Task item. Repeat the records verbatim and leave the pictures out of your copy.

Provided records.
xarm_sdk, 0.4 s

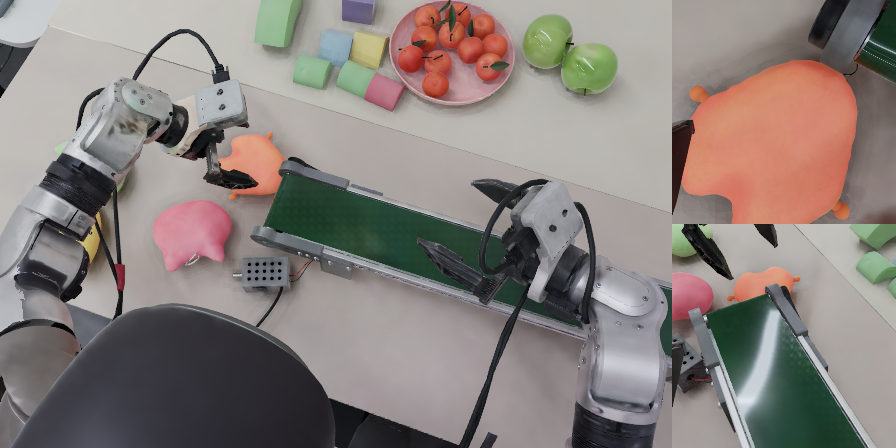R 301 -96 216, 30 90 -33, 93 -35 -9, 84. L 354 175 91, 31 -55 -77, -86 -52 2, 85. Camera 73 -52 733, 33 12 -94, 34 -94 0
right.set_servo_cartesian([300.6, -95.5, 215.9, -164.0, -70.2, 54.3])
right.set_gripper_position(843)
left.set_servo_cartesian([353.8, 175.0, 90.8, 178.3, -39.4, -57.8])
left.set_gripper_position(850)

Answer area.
xarm_sdk, 0.4 s

R 301 -96 216, 30 90 -33, 93 -35 -9, 84. L 354 175 91, 31 -55 -77, -86 -52 2, 85. Camera 73 -52 733, 33 12 -94, 34 -94 0
right.set_servo_cartesian([300.6, -95.5, 215.9, -164.0, -70.2, 54.3])
right.set_gripper_position(843)
left.set_servo_cartesian([353.8, 175.0, 90.8, 178.3, -39.4, -57.8])
left.set_gripper_position(850)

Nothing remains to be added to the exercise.